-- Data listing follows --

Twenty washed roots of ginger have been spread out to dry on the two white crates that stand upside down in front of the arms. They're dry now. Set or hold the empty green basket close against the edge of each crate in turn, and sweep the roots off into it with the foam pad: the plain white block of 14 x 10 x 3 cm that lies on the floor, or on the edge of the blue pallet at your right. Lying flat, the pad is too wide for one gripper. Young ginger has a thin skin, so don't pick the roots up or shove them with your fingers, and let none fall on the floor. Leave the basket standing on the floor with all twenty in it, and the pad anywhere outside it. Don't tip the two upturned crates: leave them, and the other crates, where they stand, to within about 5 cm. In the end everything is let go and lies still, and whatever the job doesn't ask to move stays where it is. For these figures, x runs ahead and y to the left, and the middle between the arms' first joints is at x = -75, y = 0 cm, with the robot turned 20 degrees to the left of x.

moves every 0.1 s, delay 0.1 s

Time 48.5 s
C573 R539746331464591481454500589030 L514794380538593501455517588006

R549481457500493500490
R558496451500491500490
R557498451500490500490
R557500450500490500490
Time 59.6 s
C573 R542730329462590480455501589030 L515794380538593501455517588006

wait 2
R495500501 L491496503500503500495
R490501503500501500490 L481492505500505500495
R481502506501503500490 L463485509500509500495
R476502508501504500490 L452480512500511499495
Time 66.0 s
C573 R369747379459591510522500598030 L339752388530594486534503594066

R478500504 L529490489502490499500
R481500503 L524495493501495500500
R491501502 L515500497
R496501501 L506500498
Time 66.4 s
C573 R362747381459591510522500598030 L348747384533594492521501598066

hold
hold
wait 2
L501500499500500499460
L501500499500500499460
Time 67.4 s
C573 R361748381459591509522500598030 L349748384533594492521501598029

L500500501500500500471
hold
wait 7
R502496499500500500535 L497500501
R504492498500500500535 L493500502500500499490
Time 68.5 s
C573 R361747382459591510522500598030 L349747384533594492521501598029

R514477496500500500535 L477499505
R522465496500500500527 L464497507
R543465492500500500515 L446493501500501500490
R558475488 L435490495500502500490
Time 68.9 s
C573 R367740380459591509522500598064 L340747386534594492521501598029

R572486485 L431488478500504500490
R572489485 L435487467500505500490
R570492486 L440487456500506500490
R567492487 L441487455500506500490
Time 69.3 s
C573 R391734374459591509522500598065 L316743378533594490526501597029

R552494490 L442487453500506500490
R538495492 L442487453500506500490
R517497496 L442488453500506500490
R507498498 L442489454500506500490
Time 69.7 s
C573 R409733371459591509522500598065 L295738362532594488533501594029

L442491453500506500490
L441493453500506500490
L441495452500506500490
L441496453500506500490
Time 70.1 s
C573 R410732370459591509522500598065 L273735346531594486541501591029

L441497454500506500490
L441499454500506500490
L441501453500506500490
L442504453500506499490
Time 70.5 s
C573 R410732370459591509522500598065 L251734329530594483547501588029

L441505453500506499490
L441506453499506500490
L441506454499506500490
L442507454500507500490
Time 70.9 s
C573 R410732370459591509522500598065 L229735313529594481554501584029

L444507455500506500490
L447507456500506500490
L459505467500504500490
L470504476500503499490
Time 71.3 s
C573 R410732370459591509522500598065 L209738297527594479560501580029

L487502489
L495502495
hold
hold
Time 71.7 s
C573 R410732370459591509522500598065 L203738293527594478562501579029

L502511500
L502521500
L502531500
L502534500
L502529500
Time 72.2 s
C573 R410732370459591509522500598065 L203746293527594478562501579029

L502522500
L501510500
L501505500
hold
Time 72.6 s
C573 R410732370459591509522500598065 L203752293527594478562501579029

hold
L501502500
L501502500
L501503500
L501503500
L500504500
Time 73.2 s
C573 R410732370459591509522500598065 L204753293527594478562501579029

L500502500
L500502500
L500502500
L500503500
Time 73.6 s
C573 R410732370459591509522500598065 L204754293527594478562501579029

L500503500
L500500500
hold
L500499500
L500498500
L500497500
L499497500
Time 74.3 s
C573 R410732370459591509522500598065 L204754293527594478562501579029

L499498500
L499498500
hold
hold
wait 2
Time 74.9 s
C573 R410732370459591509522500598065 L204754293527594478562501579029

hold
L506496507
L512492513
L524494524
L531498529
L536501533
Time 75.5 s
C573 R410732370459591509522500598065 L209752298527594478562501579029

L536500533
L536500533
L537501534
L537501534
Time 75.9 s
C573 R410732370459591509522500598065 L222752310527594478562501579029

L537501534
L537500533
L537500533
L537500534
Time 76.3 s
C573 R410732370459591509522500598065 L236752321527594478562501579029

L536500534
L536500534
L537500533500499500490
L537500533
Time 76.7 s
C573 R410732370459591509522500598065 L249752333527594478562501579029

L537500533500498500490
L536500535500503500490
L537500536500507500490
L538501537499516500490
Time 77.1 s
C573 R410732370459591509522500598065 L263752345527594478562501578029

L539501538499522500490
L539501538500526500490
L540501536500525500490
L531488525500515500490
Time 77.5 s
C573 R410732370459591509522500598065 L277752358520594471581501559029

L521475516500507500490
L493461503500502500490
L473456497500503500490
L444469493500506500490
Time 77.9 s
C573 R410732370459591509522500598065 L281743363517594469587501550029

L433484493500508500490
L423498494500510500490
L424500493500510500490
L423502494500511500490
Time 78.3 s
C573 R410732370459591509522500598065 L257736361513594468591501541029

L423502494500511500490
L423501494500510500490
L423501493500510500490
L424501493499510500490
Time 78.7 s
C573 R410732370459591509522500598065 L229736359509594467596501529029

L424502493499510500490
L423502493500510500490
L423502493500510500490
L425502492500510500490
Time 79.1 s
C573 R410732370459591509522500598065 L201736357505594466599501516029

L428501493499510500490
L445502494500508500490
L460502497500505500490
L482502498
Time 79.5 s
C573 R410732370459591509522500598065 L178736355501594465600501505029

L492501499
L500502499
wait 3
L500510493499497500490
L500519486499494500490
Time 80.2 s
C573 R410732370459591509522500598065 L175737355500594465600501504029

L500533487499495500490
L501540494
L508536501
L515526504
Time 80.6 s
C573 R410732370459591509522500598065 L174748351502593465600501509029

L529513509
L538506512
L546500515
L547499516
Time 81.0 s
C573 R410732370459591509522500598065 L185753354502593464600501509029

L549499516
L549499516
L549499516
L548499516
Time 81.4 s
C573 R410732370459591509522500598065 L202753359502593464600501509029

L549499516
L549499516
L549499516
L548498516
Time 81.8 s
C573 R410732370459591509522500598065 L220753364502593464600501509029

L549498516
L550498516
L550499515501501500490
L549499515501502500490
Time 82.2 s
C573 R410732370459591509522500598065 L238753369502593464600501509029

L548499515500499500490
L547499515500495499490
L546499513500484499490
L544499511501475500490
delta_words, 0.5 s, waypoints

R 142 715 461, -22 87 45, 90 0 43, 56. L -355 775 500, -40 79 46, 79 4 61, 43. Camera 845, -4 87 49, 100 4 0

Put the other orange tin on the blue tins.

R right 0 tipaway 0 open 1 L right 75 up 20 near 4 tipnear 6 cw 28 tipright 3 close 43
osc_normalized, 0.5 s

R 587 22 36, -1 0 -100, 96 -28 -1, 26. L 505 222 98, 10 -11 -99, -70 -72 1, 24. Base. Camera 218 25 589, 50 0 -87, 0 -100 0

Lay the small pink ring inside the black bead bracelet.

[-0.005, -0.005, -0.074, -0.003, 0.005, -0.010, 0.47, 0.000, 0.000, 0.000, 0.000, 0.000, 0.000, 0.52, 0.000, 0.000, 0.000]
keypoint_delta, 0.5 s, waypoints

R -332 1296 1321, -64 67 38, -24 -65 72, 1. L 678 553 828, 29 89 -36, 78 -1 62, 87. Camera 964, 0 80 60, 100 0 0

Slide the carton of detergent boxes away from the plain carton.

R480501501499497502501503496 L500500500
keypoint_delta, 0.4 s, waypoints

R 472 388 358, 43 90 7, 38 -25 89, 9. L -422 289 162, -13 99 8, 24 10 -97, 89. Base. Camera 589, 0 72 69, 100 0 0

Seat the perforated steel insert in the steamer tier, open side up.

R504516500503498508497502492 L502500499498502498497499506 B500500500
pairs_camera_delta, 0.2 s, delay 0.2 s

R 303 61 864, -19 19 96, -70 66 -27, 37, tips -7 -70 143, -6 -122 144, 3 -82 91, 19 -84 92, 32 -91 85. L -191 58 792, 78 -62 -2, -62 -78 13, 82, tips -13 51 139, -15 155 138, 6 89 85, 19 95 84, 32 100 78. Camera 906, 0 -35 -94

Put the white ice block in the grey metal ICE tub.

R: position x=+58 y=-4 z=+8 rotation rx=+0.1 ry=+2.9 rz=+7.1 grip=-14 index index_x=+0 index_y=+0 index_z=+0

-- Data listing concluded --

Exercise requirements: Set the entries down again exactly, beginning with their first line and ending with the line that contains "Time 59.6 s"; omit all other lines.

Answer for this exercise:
Twenty washed roots of ginger have been spread out to dry on the two white crates that stand upside down in front of the arms. They're dry now. Set or hold the empty green basket close against the edge of each crate in turn, and sweep the roots off into it with the foam pad: the plain white block of 14 x 10 x 3 cm that lies on the floor, or on the edge of the blue pallet at your right. Lying flat, the pad is too wide for one gripper. Young ginger has a thin skin, so don't pick the roots up or shove them with your fingers, and let none fall on the floor. Leave the basket standing on the floor with all twenty in it, and the pad anywhere outside it. Don't tip the two upturned crates: leave them, and the other crates, where they stand, to within about 5 cm. In the end everything is let go and lies still, and whatever the job doesn't ask to move stays where it is. For these figures, x runs ahead and y to the left, and the middle between the arms' first joints is at x = -75, y = 0 cm, with the robot turned 20 degrees to the left of x.

moves every 0.1 s, delay 0.1 s

Time 48.5 s
C573 R539746331464591481454500589030 L514794380538593501455517588006

R549481457500493500490
R558496451500491500490
R557498451500490500490
R557500450500490500490
Time 59.6 s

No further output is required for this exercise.